I hear the thundering waters again on Monday, but this time the noise comes from the kraftstation, the power station, on the American side. Until our guide arrives, we were allowed to stand alone at the entrance of the giant structure. And I’m standing there now.

In front of me, it looks like an entire ship has been brought together into a single space, machine rooms, command bridges, everything in a giant box of heavy gray stone and glass. But everything inside is black and white. The eleven generators stand in a row and gyrate madly on their axes. There are black, stocky, round steel towers, looking like spirit stoves that could fit about fifty men standing upright, but right now their bodies contain only 5500 horsepower. The spirit stoves spin insanely. You can see floating parallel lines, as if you were looking at a fan. Way down below, the turbines drive the spinning, turbines which harness the power of the rushing water. Now we climb down to the source of the power and listen with our own ears to the vibrating of the running stream against cliff and steel.

One turbine is being repaired, and in the middle of the abyss, a hollow chimney that makes you shiver from just looking up into it, in the dizzying heights above our heads, a slender wooden scaffolding stands. On the scaffolding stands a ladder, and on the ladder stands a man.

Beneath him, seventy feet of darkness, and beneath these seventy feet, the water roars and rages, being about fifty feet deep at this point.

As my group went on following the loud shouting of the guide from turbine to turbine, I stayed there, on the slender footbridge on the side of the abyss, staring at the man above me.

A small light bulb inadequately illuminates the wooden scaffolding, the wooden ladder and the figure of the man himself. After awhile, my eyes adjust themselves to the dark, and I look up more certainly.

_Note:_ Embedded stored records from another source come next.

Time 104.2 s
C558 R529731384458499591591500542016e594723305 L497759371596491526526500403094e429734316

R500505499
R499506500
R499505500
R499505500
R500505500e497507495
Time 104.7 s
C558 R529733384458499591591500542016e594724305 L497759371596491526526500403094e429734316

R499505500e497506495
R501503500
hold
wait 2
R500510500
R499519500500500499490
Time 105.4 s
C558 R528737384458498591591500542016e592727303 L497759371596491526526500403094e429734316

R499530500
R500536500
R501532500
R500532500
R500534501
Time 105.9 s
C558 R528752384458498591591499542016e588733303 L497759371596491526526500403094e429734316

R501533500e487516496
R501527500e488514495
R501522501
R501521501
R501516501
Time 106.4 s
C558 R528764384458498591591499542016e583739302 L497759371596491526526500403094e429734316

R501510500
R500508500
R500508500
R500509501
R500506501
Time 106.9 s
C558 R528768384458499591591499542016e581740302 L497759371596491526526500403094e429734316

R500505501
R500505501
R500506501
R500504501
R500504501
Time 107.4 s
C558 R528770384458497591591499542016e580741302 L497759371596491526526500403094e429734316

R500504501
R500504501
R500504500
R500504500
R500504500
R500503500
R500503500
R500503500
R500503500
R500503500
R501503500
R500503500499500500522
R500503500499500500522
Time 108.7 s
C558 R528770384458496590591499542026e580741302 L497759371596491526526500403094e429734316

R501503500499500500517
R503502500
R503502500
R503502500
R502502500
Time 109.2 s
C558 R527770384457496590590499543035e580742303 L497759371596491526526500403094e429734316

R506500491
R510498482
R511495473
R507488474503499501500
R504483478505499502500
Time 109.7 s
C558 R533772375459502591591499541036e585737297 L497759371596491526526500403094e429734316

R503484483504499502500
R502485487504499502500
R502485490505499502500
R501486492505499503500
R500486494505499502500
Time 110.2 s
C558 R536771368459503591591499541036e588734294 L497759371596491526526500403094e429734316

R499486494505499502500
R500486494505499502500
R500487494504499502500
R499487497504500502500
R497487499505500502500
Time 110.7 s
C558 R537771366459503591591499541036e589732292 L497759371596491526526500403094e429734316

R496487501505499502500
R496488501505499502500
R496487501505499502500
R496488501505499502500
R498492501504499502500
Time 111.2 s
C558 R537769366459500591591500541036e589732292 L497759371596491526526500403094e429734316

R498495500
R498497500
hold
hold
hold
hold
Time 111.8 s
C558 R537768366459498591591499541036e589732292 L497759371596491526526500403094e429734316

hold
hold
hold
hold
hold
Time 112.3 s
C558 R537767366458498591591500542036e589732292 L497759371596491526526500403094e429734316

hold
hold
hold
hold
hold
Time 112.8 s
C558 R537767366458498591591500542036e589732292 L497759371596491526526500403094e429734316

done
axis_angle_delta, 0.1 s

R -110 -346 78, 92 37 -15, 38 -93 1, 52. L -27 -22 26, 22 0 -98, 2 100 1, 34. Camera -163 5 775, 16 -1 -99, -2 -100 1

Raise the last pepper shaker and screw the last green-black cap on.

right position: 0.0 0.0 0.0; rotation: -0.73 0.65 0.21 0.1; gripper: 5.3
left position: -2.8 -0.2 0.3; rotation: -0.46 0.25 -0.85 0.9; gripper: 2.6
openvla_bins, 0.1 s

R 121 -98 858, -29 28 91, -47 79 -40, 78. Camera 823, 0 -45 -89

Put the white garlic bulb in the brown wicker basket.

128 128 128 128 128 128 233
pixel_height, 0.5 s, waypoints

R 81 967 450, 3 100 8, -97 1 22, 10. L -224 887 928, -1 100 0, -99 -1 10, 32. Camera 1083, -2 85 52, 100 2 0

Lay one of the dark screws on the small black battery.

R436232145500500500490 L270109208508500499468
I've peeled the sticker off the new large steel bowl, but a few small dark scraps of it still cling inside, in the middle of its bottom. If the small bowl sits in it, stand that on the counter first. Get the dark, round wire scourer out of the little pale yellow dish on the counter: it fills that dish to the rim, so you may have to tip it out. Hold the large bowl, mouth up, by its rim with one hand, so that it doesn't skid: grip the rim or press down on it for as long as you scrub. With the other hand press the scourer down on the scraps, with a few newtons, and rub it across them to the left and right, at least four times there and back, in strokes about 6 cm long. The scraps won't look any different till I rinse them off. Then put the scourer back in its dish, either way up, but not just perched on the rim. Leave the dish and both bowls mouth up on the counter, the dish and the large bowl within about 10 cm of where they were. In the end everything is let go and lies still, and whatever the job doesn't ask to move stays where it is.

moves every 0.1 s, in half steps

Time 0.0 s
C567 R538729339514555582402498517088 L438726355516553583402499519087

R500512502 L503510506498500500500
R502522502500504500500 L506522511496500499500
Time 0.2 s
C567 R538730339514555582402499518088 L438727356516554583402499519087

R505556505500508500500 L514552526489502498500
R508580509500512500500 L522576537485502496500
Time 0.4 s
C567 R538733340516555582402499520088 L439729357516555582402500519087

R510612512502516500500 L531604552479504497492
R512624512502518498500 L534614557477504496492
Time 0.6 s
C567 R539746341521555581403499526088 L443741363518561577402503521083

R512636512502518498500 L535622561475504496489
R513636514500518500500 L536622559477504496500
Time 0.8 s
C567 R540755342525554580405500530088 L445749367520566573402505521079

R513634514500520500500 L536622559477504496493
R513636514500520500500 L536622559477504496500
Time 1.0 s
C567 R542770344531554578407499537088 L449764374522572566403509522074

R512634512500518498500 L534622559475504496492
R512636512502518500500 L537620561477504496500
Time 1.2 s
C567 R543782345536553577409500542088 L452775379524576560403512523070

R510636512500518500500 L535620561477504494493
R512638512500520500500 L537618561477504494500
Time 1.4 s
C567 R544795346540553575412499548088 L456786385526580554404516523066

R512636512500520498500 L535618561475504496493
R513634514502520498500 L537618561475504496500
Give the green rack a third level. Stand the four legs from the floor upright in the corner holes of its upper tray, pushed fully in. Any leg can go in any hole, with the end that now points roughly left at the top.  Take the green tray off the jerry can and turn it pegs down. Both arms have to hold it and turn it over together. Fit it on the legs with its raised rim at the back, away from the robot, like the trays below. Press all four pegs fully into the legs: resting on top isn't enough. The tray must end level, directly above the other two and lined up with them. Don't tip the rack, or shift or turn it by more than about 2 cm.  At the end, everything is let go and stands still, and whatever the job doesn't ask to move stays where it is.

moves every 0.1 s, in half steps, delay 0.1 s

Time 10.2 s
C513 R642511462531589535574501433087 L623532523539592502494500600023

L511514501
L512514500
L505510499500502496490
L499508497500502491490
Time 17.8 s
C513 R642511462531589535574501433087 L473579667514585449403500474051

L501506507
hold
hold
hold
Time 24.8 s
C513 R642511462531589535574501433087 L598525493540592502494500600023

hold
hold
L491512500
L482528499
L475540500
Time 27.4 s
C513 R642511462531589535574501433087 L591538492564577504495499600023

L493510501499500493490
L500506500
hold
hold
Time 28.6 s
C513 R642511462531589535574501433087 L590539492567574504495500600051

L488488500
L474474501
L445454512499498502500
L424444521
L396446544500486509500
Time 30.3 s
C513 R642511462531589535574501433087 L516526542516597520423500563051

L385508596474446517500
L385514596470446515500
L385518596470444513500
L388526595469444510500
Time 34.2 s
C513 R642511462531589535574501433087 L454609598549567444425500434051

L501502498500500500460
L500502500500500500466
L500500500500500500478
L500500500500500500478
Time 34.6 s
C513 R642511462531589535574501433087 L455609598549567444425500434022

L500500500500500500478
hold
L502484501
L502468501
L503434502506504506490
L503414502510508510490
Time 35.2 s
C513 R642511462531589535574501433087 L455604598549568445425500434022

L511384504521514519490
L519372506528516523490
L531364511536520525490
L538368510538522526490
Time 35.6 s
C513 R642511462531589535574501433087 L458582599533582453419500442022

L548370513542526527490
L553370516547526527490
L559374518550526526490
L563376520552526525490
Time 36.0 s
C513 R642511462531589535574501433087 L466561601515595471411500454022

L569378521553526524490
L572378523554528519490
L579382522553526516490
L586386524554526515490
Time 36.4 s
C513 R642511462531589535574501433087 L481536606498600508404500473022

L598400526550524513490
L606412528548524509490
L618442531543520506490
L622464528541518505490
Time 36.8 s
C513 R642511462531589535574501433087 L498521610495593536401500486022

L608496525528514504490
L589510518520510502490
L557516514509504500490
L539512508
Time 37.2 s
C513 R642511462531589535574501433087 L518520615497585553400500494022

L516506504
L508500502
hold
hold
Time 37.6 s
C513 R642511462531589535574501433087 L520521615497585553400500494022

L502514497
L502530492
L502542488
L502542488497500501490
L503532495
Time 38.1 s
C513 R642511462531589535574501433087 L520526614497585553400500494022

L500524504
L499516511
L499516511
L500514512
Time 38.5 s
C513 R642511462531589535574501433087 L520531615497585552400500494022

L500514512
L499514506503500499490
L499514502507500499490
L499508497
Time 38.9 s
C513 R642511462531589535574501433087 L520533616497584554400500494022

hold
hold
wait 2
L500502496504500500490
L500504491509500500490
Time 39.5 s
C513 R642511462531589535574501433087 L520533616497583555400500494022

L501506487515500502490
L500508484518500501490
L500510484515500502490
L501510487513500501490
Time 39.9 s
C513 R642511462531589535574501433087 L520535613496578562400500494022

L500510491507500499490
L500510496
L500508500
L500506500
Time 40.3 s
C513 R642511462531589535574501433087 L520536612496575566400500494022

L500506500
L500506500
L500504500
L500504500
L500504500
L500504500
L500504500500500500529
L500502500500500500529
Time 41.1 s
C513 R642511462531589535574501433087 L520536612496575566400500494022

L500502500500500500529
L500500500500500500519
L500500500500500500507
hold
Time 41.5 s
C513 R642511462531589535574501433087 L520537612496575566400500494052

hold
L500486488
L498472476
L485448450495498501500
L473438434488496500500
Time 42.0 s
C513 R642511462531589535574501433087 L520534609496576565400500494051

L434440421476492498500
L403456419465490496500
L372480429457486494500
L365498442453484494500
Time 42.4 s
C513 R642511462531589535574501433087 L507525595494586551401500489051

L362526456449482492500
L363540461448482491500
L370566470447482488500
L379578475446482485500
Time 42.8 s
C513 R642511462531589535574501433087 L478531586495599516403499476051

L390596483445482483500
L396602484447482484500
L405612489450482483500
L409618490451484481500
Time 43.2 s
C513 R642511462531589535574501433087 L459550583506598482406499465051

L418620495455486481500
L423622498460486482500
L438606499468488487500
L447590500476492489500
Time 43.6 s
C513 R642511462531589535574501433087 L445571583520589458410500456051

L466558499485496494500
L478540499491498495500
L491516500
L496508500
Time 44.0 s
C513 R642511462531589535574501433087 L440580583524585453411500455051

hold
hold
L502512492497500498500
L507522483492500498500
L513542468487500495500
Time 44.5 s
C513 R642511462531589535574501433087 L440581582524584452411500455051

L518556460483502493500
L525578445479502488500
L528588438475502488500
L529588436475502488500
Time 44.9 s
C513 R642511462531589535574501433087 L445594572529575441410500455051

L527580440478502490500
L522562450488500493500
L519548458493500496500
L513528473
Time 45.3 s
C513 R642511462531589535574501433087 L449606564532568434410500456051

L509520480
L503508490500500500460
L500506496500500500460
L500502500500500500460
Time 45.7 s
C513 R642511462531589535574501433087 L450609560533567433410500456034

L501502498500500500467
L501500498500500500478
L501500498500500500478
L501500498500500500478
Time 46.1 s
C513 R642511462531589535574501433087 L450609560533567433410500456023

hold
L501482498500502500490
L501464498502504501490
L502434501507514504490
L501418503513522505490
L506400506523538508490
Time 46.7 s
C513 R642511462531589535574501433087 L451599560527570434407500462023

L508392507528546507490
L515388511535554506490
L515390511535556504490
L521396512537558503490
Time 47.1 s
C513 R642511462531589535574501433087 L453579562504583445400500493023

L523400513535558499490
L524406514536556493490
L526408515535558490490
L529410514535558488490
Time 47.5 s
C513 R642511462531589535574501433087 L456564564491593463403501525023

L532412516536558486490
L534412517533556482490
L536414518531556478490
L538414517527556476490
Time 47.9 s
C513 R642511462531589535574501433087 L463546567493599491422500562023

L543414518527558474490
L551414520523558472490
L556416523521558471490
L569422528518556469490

He stands with a posture that is difficult to describe. His feet are pushed together tightly on a rung of the ladder. He stretches his arms out horizontally to the right and left, his hands reaching for the steel and stone on both sides. He throws his head back, he looks up and tries to find something in the heights above him. That’s how he stands on his wooden ladder above the abyss. Now I can even make out his blue shirt and corduroy pants. He stands there above the abyss and works for the power. He stands alone and works for the power that will drive the machines in the factories of this country. Our guide yells at me and tells me I can’t stay there anymore. Still, I look up one more time and memorize the picture of this lonely thing, this worker, this man standing between the abysses, whose life, dimly illuminated, powers the work of this country on a thin, swaying ladder. Walking forward, I ask myself if I haven’t just seen a vision of the crucifixion. --

Back in daylight, in the black and white hall, a young lad stands, not much older than twenty-three or twenty-four. He stands on the command bridge along the generators, next to the steel levers of the conductors, somewhat like a railroad attendant. He’s a young lad, he has adapted well to the job, and his sweating, intelligent face is drenched in attentiveness. To the side of the conductors, a thin strip of paper rolls out of a small glass box. A red zigzag line runs across the strip. It’s the wattage report.

I look at the working lads and then the strip of paper winding its way out of the glass box. It seems to me and my pathetic notebook, as if I myself am sitting in the glass box and drawing an imprecise red zigzag line as the continent actively and attentively accomplishes its hard work. I’d rather not talk about this subject any more.